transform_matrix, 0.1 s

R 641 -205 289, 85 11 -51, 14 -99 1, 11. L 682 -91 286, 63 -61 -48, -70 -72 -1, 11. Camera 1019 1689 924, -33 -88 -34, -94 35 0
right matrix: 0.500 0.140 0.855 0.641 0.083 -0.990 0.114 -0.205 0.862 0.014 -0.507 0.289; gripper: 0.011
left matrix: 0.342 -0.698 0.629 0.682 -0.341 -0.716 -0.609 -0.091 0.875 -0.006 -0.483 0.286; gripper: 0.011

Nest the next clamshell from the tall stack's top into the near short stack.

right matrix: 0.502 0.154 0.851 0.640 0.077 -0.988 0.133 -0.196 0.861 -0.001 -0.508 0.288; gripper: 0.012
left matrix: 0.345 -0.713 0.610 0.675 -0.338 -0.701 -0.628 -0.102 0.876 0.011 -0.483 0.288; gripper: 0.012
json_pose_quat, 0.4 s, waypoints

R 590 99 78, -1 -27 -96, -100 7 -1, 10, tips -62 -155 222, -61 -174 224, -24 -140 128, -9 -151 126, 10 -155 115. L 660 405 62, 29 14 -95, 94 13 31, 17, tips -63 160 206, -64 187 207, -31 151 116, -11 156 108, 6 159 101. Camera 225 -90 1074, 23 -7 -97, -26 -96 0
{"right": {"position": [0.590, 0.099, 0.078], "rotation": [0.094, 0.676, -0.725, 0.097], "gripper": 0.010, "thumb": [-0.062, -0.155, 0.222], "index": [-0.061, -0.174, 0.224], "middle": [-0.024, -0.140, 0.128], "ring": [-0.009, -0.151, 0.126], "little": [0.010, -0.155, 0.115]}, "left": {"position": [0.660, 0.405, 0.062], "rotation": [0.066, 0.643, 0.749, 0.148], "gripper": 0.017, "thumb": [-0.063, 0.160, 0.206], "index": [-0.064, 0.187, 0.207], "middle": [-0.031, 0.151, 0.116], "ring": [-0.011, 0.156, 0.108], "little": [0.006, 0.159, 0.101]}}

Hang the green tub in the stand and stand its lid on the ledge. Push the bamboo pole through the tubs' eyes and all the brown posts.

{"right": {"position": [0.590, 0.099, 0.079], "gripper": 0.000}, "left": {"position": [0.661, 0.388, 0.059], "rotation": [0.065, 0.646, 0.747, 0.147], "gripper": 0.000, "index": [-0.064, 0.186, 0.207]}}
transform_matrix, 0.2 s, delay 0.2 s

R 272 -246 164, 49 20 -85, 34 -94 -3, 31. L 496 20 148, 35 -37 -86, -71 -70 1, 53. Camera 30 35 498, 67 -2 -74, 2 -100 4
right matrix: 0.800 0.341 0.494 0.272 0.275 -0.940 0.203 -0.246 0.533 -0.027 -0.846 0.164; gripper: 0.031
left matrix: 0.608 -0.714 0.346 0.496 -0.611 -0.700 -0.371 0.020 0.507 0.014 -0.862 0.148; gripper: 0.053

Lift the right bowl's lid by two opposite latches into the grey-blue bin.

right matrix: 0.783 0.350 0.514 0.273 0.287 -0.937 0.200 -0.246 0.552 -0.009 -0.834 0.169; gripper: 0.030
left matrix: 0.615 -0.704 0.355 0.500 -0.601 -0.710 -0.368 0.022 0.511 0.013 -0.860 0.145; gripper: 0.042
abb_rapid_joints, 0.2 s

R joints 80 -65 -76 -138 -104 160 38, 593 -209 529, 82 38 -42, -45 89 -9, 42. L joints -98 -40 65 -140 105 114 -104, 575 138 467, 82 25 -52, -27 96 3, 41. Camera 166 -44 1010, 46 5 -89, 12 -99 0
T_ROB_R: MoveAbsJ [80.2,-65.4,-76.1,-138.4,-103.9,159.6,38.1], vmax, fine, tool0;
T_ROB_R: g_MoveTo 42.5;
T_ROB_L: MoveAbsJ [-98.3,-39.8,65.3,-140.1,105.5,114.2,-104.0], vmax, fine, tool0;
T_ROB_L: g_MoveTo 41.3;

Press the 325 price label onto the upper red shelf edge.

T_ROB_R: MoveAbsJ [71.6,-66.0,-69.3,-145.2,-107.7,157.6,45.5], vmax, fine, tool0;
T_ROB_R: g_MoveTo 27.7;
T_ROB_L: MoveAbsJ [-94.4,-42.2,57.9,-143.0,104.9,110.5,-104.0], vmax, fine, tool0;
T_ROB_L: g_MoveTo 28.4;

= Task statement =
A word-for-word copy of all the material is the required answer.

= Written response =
transform_matrix, 0.1 s

R 641 -205 289, 85 11 -51, 14 -99 1, 11. L 682 -91 286, 63 -61 -48, -70 -72 -1, 11. Camera 1019 1689 924, -33 -88 -34, -94 35 0
right matrix: 0.500 0.140 0.855 0.641 0.083 -0.990 0.114 -0.205 0.862 0.014 -0.507 0.289; gripper: 0.011
left matrix: 0.342 -0.698 0.629 0.682 -0.341 -0.716 -0.609 -0.091 0.875 -0.006 -0.483 0.286; gripper: 0.011

Nest the next clamshell from the tall stack's top into the near short stack.

right matrix: 0.502 0.154 0.851 0.640 0.077 -0.988 0.133 -0.196 0.861 -0.001 -0.508 0.288; gripper: 0.012
left matrix: 0.345 -0.713 0.610 0.675 -0.338 -0.701 -0.628 -0.102 0.876 0.011 -0.483 0.288; gripper: 0.012
json_pose_quat, 0.4 s, waypoints

R 590 99 78, -1 -27 -96, -100 7 -1, 10, tips -62 -155 222, -61 -174 224, -24 -140 128, -9 -151 126, 10 -155 115. L 660 405 62, 29 14 -95, 94 13 31, 17, tips -63 160 206, -64 187 207, -31 151 116, -11 156 108, 6 159 101. Camera 225 -90 1074, 23 -7 -97, -26 -96 0
{"right": {"position": [0.590, 0.099, 0.078], "rotation": [0.094, 0.676, -0.725, 0.097], "gripper": 0.010, "thumb": [-0.062, -0.155, 0.222], "index": [-0.061, -0.174, 0.224], "middle": [-0.024, -0.140, 0.128], "ring": [-0.009, -0.151, 0.126], "little": [0.010, -0.155, 0.115]}, "left": {"position": [0.660, 0.405, 0.062], "rotation": [0.066, 0.643, 0.749, 0.148], "gripper": 0.017, "thumb": [-0.063, 0.160, 0.206], "index": [-0.064, 0.187, 0.207], "middle": [-0.031, 0.151, 0.116], "ring": [-0.011, 0.156, 0.108], "little": [0.006, 0.159, 0.101]}}

Hang the green tub in the stand and stand its lid on the ledge. Push the bamboo pole through the tubs' eyes and all the brown posts.

{"right": {"position": [0.590, 0.099, 0.079], "gripper": 0.000}, "left": {"position": [0.661, 0.388, 0.059], "rotation": [0.065, 0.646, 0.747, 0.147], "gripper": 0.000, "index": [-0.064, 0.186, 0.207]}}
transform_matrix, 0.2 s, delay 0.2 s

R 272 -246 164, 49 20 -85, 34 -94 -3, 31. L 496 20 148, 35 -37 -86, -71 -70 1, 53. Camera 30 35 498, 67 -2 -74, 2 -100 4
right matrix: 0.800 0.341 0.494 0.272 0.275 -0.940 0.203 -0.246 0.533 -0.027 -0.846 0.164; gripper: 0.031
left matrix: 0.608 -0.714 0.346 0.496 -0.611 -0.700 -0.371 0.020 0.507 0.014 -0.862 0.148; gripper: 0.053

Lift the right bowl's lid by two opposite latches into the grey-blue bin.

right matrix: 0.783 0.350 0.514 0.273 0.287 -0.937 0.200 -0.246 0.552 -0.009 -0.834 0.169; gripper: 0.030
left matrix: 0.615 -0.704 0.355 0.500 -0.601 -0.710 -0.368 0.022 0.511 0.013 -0.860 0.145; gripper: 0.042
abb_rapid_joints, 0.2 s

R joints 80 -65 -76 -138 -104 160 38, 593 -209 529, 82 38 -42, -45 89 -9, 42. L joints -98 -40 65 -140 105 114 -104, 575 138 467, 82 25 -52, -27 96 3, 41. Camera 166 -44 1010, 46 5 -89, 12 -99 0
T_ROB_R: MoveAbsJ [80.2,-65.4,-76.1,-138.4,-103.9,159.6,38.1], vmax, fine, tool0;
T_ROB_R: g_MoveTo 42.5;
T_ROB_L: MoveAbsJ [-98.3,-39.8,65.3,-140.1,105.5,114.2,-104.0], vmax, fine, tool0;
T_ROB_L: g_MoveTo 41.3;

Press the 325 price label onto the upper red shelf edge.

T_ROB_R: MoveAbsJ [71.6,-66.0,-69.3,-145.2,-107.7,157.6,45.5], vmax, fine, tool0;
T_ROB_R: g_MoveTo 27.7;
T_ROB_L: MoveAbsJ [-94.4,-42.2,57.9,-143.0,104.9,110.5,-104.0], vmax, fine, tool0;
T_ROB_L: g_MoveTo 28.4;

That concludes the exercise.